Implementation of Deep Deterministic Policy Gradient (DDPG) Method on Autonomous Vehicle within the Highway-env
This is a collaboration with Nattapol Hirattanapan, Zelin Zheng, Vivian Ying Ying Tong, Ma Kristin Ysabel Dela Cruz, and Ziming Fang for the Data Science Capstone Project in S1 2023 at the University of Sydney, Australia.
This project is an implementation of an autonomous highway driving algorithm based on the framework of Deep Deterministic Policy Gradient (DDPG). The agent is trained under an environment simulated by the highway-env package [1] in gynasium and learns to avoid collisions through iterative learning meanwhile maintain realistic human driving behaviors.
Learning outcome of the proposed DDPG algorithm.
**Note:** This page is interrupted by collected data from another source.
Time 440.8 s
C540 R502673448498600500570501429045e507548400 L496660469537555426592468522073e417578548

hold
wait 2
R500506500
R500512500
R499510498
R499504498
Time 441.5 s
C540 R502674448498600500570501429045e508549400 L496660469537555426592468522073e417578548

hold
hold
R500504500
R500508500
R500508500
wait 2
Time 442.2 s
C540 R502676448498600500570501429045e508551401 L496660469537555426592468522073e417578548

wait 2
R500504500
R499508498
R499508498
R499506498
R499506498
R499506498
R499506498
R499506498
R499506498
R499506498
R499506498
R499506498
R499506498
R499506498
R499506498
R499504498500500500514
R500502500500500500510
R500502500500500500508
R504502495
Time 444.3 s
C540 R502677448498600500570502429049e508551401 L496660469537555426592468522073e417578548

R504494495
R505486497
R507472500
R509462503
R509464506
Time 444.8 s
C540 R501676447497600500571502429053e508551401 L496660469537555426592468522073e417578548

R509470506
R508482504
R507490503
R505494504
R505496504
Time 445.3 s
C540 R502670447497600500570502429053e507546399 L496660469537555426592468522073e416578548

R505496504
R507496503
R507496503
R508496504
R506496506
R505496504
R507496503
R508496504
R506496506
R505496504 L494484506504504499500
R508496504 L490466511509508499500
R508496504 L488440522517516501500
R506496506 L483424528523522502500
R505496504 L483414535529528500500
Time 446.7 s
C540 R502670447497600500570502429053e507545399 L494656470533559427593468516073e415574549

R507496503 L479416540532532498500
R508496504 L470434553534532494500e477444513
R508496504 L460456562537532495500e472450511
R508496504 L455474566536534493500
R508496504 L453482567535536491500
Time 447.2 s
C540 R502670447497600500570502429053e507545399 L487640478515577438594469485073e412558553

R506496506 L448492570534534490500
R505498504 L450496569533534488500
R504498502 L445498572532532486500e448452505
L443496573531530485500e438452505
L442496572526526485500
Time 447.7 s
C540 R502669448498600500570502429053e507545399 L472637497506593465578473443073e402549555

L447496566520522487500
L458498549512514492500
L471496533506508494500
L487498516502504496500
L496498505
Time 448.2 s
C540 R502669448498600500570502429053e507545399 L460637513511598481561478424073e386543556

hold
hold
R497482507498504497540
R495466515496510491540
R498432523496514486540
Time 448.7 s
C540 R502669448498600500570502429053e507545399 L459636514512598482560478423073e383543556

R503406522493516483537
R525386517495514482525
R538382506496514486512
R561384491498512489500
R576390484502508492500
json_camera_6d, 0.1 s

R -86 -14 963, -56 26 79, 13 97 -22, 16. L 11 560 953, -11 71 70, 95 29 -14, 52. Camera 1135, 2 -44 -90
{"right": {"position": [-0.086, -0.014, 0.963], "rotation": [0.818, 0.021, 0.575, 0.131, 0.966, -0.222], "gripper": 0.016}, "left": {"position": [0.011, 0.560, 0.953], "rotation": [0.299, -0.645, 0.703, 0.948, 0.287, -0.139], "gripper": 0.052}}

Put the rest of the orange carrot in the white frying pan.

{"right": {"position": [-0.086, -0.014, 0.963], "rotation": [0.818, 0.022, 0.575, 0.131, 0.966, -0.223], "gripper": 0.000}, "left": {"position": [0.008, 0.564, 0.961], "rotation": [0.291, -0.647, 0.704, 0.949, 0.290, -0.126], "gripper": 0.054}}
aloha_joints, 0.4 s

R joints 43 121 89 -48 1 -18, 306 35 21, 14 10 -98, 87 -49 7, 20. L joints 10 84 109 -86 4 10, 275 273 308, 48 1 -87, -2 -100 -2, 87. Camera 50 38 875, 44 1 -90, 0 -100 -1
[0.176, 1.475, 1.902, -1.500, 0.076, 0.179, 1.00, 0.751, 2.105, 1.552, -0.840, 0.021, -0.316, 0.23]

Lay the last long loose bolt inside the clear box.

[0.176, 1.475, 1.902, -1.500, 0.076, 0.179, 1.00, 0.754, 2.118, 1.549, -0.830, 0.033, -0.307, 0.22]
DDPG is a deep reinforcement learning algorithm that combines the essence of Deep Q-Network (DQN) and Deterministic Policy Gradient (DPG). It preserves the features of experience replay buffer and separate target networks in DQN to stabilize training process and reduce data correlation. However, unlike DQN which maps the Q-value function solely, DDPG uses an Actor-Critic network to learn the Q-value function and the policy concurrently to deal with the continuous action space. More detailed explanations of the theoretical background of this are provided in DDPG-workflow.pdf in case of your interest. In addition, the adoption of the deterministic policy in DDPG allows it to reuse previous experience to update the networks and accelerate the learning if a continuous action space is used, which is an advantage over the stochastic policy used in other Actor-Critic methods like Advantage Actor Critic (A2C). In this project, the DDPG method is explored due to the choice of continuous action space.
Compared to previous studies, the significance of this project includes:
- Use continuous action space to simulate real-world environment and enhance its potential for future applications.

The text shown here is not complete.